Наконец произошла великая катастрофа. Чтобы объяснить это вам, надо отметить, что в рабочем движении наступил большой прогресс, хотя, как было сказано, меньше всего - в направлении улучшения жизненных условий.
Я разыграл наивность и спросил:
- Какое же могло произойти улучшение, если не в области жизненных условий?
- Выросла сила, - сказал старый Хаммонд, - способная создать новый общественный строй, при котором жизненный уровень легко было бы поднять. После долгого периода ошибок и жестоких неудач рабочие наконец поняли, как надо организовываться. Теперь они повели регулярную организованную борьбу против своих господ, борьбу, которая в течение более полустолетия считалась неизбежным следствием системы труда и производства. Это объединение рабочих приняло теперь форму федерации союзов всех или почти всех представителей наемного труда, и через ее по средство были вырваны у хозяев некоторые улучшения в положении рабочих.
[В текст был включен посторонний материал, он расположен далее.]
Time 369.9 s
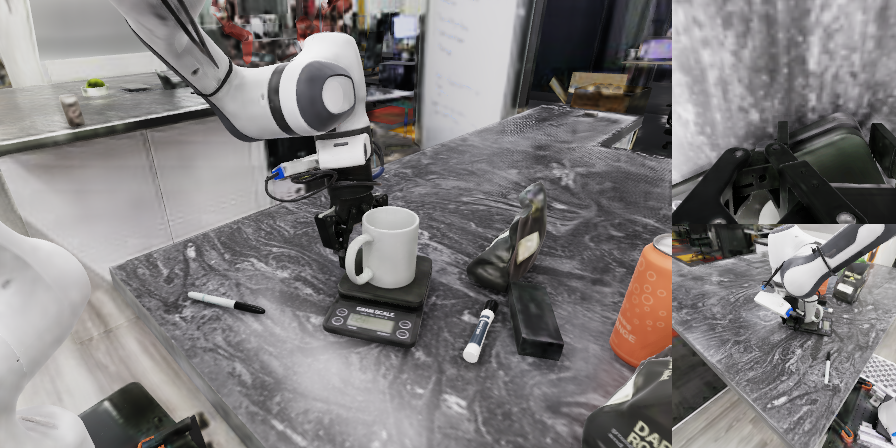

Союзы нередко принимали участие в возмущениях, случавшихся особенно часто в ранний период организованного рабочего движения, но это ни в коем случае не было основой их тактики. В то время, о котором я говорю, союзы стали так сильны, что обычно одной только угрозы забастовки было достаточно, чтобы добиться удовлетворения каких нибудь второстепенных требований. Союзы отказались от нелепой тактики прежних тред-юнионов, призывавших к забастовке только часть рабочих той или иной промышленности и поддерживавших их в это время за счет труда оставшихся на работе. Постепенно образовался настолько крупный денежный фонд для поддержки забастовщиков, что союзы могли приостановить работу в целой отрасли промышленности.
- Не возникало ли серьезной опасности, что кто-нибудь злоупотребит этими деньгами? - спросил я.
Старик Хаммонд тревожно заерзал в своем кресле и сказал:
- Хотя все это было очень давно, я до сих пор испытываю стыд при мысли, что хищнические покушения на общественные средства случались нередко. Не раз казалось, что вся организация из-за этого распадется. Но в то время, о котором я говорю, сложилось настолько угрожающее положение, рабочие так хорошо понимали необходимость настойчивой борьбы, что наиболее здравомыслящие элементы прониклись сознанием своей ответственности. Исполненные решимости, они отбрасывали в сторону все несущественное. Для дальновидных людей это положение стало признаком скорого переворота. Атмосфера была слишком опасной для предателей и эгоистов. Одного за другим их оттесняли, и они большей частью присоединялись к отъявленным реакционерам.
- А улучшения? - спросил я - Чего удалось добиться?